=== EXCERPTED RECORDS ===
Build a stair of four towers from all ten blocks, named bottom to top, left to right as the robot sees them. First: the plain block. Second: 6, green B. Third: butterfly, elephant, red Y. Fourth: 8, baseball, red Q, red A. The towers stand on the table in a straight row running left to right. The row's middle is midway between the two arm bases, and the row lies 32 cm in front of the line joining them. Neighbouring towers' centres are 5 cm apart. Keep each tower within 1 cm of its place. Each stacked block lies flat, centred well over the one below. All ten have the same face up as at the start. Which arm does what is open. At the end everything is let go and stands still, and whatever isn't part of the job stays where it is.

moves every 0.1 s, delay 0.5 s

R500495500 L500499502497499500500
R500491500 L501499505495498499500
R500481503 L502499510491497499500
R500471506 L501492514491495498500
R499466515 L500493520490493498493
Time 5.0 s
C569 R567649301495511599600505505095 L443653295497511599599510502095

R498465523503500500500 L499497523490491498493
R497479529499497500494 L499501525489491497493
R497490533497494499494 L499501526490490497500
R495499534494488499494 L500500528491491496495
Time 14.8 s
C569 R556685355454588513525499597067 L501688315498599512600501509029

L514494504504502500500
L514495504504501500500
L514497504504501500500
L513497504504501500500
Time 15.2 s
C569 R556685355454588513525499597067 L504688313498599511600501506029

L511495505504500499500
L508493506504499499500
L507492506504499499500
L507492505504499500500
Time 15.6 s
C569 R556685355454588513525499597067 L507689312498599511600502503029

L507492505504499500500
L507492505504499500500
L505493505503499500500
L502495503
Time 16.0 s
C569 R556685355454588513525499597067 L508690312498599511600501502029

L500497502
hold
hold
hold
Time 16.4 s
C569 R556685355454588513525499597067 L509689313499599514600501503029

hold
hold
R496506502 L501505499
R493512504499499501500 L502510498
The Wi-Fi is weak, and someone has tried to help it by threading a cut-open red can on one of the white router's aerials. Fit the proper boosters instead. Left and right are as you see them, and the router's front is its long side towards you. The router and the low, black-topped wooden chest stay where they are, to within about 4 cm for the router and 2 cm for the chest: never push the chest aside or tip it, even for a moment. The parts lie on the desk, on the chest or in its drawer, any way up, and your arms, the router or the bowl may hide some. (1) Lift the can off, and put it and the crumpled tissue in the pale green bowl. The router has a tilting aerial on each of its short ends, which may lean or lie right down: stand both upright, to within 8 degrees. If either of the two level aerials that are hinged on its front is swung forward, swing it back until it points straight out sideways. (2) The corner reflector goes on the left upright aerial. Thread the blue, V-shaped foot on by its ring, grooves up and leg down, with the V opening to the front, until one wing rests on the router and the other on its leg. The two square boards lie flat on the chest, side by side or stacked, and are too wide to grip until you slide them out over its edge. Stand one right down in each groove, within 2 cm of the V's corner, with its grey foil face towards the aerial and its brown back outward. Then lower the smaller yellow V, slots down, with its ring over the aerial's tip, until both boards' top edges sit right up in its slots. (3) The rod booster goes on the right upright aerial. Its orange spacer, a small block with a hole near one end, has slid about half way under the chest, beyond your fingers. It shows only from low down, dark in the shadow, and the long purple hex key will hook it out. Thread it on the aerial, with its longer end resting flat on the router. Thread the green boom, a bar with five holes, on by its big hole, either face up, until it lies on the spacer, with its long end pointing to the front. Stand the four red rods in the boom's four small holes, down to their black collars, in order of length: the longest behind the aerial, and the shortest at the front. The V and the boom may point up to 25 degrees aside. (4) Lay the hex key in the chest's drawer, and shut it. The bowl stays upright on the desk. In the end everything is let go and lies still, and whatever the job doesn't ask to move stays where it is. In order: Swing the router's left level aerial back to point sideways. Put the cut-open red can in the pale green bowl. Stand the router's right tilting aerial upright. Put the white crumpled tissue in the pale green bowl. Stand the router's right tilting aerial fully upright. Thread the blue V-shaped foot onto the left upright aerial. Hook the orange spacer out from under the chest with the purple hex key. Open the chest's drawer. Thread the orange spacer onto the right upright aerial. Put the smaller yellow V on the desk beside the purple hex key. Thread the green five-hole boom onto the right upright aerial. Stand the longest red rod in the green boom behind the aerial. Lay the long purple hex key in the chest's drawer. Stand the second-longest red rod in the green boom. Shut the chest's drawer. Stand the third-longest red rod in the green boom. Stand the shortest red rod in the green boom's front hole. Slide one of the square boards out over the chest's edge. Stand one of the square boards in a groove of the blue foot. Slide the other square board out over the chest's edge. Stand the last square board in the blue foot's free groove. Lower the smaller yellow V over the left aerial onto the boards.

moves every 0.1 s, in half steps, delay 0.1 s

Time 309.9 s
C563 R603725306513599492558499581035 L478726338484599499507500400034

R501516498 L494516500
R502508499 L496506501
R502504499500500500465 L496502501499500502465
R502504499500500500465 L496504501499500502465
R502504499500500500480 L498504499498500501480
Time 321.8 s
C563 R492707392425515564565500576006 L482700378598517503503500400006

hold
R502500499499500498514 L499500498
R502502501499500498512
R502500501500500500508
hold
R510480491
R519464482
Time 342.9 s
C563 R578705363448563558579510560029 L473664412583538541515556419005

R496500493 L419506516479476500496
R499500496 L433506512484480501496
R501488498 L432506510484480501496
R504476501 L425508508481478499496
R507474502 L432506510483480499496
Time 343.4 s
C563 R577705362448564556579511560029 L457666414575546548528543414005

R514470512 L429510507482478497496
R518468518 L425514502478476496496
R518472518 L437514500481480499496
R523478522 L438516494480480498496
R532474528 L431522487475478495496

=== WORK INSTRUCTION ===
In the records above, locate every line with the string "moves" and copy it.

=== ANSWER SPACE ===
moves every 0.1 s, delay 0.5 s
moves every 0.1 s, in half steps, delay 0.1 s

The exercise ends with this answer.